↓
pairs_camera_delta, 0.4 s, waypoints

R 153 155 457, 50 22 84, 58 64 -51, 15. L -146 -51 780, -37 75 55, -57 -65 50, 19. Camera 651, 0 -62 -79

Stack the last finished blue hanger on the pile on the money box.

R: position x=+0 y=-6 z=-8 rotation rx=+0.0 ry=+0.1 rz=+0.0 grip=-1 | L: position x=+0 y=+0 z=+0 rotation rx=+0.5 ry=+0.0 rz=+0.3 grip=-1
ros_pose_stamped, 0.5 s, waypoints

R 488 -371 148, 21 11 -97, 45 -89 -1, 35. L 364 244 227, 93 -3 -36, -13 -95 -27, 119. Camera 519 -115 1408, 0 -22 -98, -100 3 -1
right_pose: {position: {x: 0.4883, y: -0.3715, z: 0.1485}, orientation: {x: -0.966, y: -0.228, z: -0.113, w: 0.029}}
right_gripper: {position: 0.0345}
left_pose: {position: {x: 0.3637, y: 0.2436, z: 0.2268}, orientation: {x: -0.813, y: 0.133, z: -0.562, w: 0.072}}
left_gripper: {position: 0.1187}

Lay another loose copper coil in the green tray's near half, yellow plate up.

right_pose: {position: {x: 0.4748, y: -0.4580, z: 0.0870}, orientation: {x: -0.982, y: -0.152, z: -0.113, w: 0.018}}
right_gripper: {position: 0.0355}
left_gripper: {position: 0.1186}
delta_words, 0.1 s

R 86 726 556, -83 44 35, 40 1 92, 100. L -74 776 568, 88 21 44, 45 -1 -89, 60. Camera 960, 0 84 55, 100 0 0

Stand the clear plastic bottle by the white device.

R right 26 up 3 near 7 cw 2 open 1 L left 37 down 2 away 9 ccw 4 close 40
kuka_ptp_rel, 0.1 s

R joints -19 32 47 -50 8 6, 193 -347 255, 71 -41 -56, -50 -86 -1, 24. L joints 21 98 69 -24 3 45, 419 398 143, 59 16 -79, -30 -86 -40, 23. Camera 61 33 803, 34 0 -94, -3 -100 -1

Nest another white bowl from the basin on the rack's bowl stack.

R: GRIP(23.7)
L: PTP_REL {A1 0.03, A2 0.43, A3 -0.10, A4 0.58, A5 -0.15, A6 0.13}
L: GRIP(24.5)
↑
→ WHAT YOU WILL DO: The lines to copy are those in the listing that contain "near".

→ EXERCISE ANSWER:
Lay another loose copper coil in the green tray's near half, yellow plate up.
R right 26 up 3 near 7 cw 2 open 1 L left 37 down 2 away 9 ccw 4 close 40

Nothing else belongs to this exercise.